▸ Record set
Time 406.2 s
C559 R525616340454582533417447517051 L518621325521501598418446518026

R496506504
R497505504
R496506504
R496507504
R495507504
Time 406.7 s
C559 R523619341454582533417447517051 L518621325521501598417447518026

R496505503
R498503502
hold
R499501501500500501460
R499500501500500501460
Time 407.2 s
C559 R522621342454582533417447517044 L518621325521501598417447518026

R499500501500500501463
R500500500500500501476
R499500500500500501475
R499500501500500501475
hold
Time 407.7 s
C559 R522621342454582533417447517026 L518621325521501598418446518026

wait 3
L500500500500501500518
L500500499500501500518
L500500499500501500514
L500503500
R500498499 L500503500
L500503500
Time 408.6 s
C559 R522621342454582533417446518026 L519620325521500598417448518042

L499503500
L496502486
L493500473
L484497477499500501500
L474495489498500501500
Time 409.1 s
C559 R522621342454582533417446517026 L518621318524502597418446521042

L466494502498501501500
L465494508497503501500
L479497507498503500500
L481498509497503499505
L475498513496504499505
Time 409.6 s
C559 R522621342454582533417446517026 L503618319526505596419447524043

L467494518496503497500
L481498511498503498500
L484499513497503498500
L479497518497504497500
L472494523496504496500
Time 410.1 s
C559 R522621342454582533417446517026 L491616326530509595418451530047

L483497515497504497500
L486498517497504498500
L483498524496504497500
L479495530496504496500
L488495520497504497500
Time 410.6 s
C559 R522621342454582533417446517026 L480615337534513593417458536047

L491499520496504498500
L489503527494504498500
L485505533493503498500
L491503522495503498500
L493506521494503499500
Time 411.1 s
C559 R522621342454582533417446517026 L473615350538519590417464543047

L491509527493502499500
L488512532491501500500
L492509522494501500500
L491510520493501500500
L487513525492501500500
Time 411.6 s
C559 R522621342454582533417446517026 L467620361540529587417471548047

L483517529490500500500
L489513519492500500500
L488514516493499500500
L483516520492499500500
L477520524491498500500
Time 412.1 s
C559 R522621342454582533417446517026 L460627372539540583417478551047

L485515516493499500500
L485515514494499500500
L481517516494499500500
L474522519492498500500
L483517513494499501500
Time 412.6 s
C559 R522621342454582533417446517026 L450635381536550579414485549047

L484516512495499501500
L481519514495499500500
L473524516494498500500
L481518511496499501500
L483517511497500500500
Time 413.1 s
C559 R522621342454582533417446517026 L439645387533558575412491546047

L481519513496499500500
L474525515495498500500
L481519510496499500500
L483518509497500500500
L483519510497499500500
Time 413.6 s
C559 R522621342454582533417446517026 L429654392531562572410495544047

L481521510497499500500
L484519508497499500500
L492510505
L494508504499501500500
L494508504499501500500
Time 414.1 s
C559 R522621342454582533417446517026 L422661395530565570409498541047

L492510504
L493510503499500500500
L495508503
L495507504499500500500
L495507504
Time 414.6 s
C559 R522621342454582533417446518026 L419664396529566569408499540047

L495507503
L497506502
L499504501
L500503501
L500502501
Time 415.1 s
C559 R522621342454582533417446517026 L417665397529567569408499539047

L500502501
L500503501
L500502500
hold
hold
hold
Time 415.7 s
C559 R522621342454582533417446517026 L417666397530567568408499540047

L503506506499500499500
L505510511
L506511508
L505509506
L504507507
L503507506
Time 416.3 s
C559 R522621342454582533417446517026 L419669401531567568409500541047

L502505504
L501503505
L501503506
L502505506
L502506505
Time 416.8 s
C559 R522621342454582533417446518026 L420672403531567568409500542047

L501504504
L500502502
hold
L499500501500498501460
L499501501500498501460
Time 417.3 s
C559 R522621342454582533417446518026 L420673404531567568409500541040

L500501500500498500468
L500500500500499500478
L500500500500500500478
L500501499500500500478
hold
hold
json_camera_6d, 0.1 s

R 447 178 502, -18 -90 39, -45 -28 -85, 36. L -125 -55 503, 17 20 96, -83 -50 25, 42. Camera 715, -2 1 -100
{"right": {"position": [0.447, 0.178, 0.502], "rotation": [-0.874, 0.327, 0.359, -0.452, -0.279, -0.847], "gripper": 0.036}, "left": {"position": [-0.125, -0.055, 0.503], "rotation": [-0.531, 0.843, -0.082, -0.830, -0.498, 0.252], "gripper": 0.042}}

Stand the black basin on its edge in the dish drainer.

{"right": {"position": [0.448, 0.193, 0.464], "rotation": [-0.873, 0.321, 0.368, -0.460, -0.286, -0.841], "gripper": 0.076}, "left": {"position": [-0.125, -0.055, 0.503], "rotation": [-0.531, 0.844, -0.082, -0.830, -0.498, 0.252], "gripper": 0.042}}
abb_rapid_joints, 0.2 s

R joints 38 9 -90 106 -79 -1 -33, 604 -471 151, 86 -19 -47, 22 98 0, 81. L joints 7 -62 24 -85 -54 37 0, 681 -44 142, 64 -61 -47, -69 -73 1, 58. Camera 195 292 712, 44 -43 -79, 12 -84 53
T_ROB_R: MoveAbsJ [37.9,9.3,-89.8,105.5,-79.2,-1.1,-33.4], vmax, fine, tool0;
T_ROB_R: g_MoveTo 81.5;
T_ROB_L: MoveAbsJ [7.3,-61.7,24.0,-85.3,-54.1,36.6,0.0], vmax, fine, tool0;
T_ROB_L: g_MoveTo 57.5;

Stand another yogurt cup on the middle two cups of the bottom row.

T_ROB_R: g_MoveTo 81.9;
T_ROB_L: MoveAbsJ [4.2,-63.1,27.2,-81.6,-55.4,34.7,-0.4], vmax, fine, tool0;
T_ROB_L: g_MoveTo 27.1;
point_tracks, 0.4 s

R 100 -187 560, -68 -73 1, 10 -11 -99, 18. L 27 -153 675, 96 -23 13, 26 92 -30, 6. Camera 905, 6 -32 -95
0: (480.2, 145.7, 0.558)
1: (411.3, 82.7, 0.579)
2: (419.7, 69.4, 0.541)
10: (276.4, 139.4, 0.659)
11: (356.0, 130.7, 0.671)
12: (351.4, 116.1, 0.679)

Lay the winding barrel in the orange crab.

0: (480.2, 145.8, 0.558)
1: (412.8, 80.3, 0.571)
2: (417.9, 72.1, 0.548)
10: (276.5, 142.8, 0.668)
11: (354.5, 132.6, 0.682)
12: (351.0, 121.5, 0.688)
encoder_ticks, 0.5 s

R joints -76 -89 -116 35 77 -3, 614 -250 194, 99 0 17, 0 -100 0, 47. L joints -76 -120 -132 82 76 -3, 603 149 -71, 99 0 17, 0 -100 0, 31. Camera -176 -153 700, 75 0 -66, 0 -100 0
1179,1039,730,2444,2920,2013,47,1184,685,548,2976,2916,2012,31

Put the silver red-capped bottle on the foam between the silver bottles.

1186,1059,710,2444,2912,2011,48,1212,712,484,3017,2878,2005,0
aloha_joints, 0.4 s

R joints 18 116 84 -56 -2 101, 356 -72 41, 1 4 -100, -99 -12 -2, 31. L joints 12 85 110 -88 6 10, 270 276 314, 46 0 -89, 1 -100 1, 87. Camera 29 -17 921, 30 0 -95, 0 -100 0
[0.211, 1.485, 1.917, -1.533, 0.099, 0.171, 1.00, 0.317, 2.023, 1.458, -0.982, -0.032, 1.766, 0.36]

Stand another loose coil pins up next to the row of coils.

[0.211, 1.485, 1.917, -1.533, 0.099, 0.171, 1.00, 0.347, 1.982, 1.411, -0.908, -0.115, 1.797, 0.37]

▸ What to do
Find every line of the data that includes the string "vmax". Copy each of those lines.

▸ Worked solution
T_ROB_R: MoveAbsJ [37.9,9.3,-89.8,105.5,-79.2,-1.1,-33.4], vmax, fine, tool0;
T_ROB_L: MoveAbsJ [7.3,-61.7,24.0,-85.3,-54.1,36.6,0.0], vmax, fine, tool0;
T_ROB_L: MoveAbsJ [4.2,-63.1,27.2,-81.6,-55.4,34.7,-0.4], vmax, fine, tool0;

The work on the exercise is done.